The problem with the word "philosophy" itself is that unfortunately anything can be a "philosophy", from economic views( which compete and the different followers can become dogmatic and fight over them). Religion also does the same thing.
I don't really see how that is different than the way the term "science" is used by people who otherwise aren't scientists. To be a philosopher is more than just understanding syllogisms and deductive/inductive arguments and sitting around contemplating what it means to exist. It's to understand the existential character of the self as it relates to what we perceive as reality, and to understand how all the phenomena we experience is connected through a logical framework, a framework science must take for granted to proceed. Philosophy is the general term that encompasses other branches of inquiry such as science, which is why the first scientists were known as natural philosophers. You may say that philosophy has outgrown its usefulness, but like any language that replaces another, to understand the historical development of science and the concepts it employs, one almost always begins with the Greeks, who, above all else, considered the principles they formulated to be the work of a philosopher.

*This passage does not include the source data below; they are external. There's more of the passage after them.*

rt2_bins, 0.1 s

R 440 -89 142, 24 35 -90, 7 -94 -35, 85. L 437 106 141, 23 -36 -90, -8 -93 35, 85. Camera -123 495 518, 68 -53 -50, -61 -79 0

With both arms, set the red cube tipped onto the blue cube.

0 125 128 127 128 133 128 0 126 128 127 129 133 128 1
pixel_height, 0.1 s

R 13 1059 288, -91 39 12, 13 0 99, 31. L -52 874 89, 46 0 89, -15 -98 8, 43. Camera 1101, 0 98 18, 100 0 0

(February 21, 2015 at 9:01 am)Brian37 Wrote: Our pattern seeking and grouping is evolutionary, that part will not go away. Our diversity also will not go away. But again, the most pragmatic thing humans can do to be more civil is to put our common problems that overlap first, and shift our priorities to that rather than our personal patterns we create clubs we call nations and economic views and religions.

Not saying we have to be emotionless robots, but our tribalism is simply way to divisive especially now that our entire planet is being affected by our actions.

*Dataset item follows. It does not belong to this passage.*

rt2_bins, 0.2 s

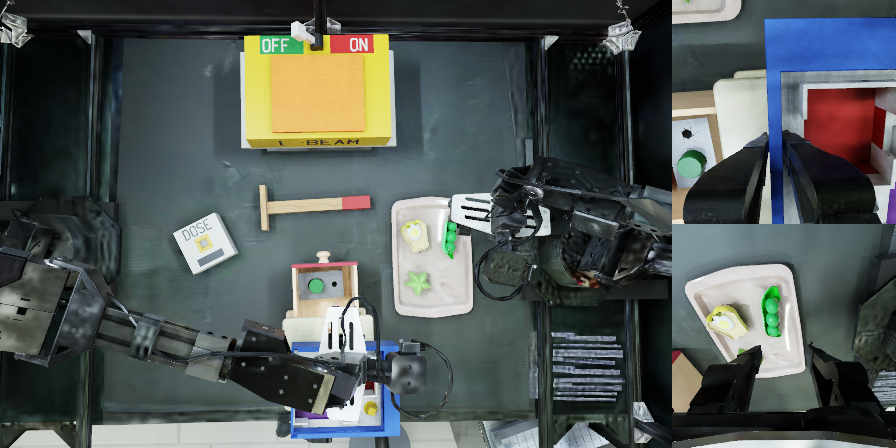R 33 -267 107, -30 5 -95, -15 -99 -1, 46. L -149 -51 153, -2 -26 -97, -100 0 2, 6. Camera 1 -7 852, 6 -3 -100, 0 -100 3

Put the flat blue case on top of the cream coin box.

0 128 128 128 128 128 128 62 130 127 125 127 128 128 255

We have to be a planet of problem solvers, not a planet full of competing gangs. There is no more room to conquest, the world is much smaller. The more humans who understand Sagan's Pale Blue Dot speech, and the more we accept we are the same species, the more civil and manageable the world can be.
I'm not really sure what you're getting at here in relation to the topic of ancient authors and specifically, philosophy, which you seem to hold in contempt.

Also when you say, "We cant put all our weight on their ideas," I would hope that is a rule you apply to anything and anyone; meaning, you should always be ready to admit that ideas evolve and replace older versions. This is true in philosophy as well as science, the larger difference being that core distinctions formulated by the various presocratics still remain relevant in modern debates.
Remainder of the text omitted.